For a hell of a long time time America DIDN’T need heroic Presidents, because its political system was designed not to require them for the day-to-day operations of the country (it helped a lot that (A) government was small and (B) the US had oceans between us and the rest of the world). That started to break down when the Progressives with their impatience with the old outmoded Constitution started to take power. TR was the first Progressive; but Wilson had been pounding the pulpit for the Progressive program for decades before then. We had a reversion to the old system under Harding, Coolidge, and Hoover; but ever since then every President has either been larger than life or forced to ascend a pedestal to be either praised immoderately or vilified excessively. With the consolidation of money and power in DC, I don’t see that changing. The MSM with their Roman Arena mass cheering and booing sections haven’t helped.
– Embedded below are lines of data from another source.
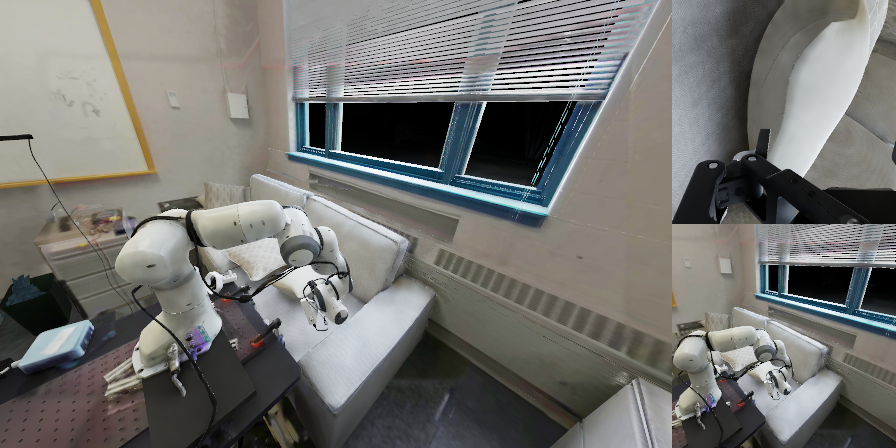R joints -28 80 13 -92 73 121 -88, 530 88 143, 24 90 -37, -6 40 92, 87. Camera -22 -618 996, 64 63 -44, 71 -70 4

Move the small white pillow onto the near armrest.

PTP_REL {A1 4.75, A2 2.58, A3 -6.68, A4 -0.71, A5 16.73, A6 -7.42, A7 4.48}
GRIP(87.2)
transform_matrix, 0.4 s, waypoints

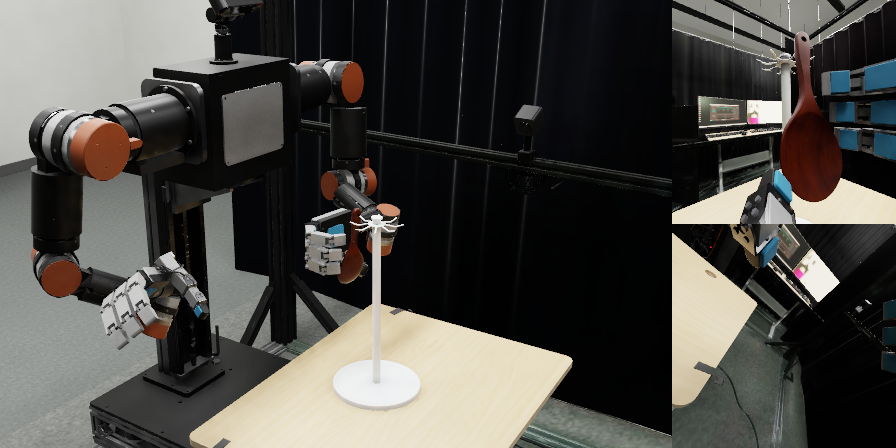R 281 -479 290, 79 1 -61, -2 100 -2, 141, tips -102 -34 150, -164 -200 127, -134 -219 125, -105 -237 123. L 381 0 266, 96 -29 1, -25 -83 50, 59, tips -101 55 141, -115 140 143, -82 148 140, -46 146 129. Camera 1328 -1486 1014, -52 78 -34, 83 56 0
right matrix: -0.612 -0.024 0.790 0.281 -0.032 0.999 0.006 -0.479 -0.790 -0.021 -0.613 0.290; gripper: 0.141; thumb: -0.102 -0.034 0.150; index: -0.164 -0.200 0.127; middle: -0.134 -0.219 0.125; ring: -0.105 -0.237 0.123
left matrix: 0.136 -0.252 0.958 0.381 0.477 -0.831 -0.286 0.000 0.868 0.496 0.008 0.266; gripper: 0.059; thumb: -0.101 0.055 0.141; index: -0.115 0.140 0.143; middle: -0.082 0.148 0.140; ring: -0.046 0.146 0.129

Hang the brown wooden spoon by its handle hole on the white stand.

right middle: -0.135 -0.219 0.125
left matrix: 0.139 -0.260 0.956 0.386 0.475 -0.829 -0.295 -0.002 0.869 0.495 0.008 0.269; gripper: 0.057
“By that I assume you mean that most people only have a superficial understanding of how hospitals and healthcare systems generate billables”
I am mostly referring to how hospitals what services to offer and emphasize. Where they put their money into providing care. Maybe it will help if I give a specific example, pain care. Treating acute and chronic pain is an important issue, especially in the era of opioid addiction. So where have hospitals and providers put their efforts into this care?
It turns out that pay for pain when it is managed medically, meaning without the use of a procedure so primarily though medical treatment, physical therapy, counseling, etc, it pays much, much less that what people get paid when they do procedures like implanted stimulators, surgery like laminectomies, nerve blocks, etc. Then we know that public payers pay less that private insurance. Medicaid usually pays the least, then Medicare, then private insurance. (Setting aside that there is some variation here, these are generally true.)
So, depending upon the state the following will hold generally true. You get paid the least for a medical mgt of a public insurance pt, 2nd least for a medical pt getting medical mgt, third least for a pt getting a surgical type intervention on public insurance and you get the most money for pts having a surgical type intervention on private insurance.
So when it comes to treating pain hospital networks have emphasized hiring providers to provide surgical type interventions and they try hardest to capture pts with good insurance. But, what we really need if we are to address the pain issue and the opioid crisis are programs that provide medical mgt and especially for this on public insurance. It is hard to even find physicians with the requisite training and interest to do this, I know as I have been trying. So we are looking at training and then using nurse practitioners and PAs to do this. We will “overpay” physicians to participate. (Meaning we will pay them much more than what the insurers pay.)